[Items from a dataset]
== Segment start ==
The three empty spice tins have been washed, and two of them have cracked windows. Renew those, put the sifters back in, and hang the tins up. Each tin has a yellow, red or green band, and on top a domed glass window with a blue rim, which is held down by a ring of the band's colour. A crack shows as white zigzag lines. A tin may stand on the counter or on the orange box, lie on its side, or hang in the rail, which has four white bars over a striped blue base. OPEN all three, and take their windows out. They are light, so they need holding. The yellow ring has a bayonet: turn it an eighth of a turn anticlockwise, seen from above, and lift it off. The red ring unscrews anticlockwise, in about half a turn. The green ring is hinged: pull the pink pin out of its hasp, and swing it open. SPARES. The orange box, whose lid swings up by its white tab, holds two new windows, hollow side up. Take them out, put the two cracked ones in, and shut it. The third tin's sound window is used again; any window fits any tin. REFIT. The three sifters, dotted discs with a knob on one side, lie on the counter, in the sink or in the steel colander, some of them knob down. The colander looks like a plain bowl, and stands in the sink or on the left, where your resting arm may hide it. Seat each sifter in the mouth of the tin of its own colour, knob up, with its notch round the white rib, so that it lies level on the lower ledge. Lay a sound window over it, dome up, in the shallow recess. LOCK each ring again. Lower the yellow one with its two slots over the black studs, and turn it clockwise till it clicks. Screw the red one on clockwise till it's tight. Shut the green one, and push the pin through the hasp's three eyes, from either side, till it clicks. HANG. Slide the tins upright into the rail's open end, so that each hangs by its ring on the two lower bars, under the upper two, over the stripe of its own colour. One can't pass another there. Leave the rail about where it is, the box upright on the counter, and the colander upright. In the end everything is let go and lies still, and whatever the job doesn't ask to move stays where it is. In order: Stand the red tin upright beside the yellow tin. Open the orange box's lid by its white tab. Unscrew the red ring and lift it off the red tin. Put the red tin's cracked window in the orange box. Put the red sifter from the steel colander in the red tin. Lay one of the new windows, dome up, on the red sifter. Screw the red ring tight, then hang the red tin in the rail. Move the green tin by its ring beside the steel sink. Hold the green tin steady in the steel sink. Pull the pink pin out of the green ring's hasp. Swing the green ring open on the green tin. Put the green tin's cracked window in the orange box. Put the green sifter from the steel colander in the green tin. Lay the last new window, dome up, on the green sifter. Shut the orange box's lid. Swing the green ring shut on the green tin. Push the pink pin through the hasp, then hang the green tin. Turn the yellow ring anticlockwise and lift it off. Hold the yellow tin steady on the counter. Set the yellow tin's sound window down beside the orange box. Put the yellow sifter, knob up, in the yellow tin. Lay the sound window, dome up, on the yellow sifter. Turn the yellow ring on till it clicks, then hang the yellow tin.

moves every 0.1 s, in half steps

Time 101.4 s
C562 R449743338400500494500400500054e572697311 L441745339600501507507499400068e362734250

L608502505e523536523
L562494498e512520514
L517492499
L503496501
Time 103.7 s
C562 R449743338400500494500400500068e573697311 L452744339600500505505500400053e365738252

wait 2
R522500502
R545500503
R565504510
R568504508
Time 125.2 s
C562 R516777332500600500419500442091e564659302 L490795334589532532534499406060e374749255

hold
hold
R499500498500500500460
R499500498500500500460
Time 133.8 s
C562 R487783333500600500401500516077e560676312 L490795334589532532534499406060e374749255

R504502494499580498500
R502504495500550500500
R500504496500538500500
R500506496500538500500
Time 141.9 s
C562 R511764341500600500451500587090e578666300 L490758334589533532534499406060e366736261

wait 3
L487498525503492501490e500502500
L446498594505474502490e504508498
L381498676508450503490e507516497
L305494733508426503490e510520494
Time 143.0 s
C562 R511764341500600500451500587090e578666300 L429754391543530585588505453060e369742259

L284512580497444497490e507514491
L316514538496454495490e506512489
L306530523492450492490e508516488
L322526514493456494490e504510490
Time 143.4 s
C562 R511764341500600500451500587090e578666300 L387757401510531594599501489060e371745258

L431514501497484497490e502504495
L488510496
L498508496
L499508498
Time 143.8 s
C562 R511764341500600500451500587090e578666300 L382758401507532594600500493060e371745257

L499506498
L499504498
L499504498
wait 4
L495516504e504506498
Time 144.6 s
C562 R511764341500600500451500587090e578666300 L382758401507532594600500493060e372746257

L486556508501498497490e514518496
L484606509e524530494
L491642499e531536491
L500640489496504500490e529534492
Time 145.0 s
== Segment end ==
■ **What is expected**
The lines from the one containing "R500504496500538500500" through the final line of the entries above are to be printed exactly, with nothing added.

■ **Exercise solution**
R500504496500538500500
R500506496500538500500
Time 141.9 s
C562 R511764341500600500451500587090e578666300 L490758334589533532534499406060e366736261

wait 3
L487498525503492501490e500502500
L446498594505474502490e504508498
L381498676508450503490e507516497
L305494733508426503490e510520494
Time 143.0 s
C562 R511764341500600500451500587090e578666300 L429754391543530585588505453060e369742259

L284512580497444497490e507514491
L316514538496454495490e506512489
L306530523492450492490e508516488
L322526514493456494490e504510490
Time 143.4 s
C562 R511764341500600500451500587090e578666300 L387757401510531594599501489060e371745258

L431514501497484497490e502504495
L488510496
L498508496
L499508498
Time 143.8 s
C562 R511764341500600500451500587090e578666300 L382758401507532594600500493060e371745257

L499506498
L499504498
L499504498
wait 4
L495516504e504506498
Time 144.6 s
C562 R511764341500600500451500587090e578666300 L382758401507532594600500493060e372746257

L486556508501498497490e514518496
L484606509e524530494
L491642499e531536491
L500640489496504500490e529534492
Time 145.0 s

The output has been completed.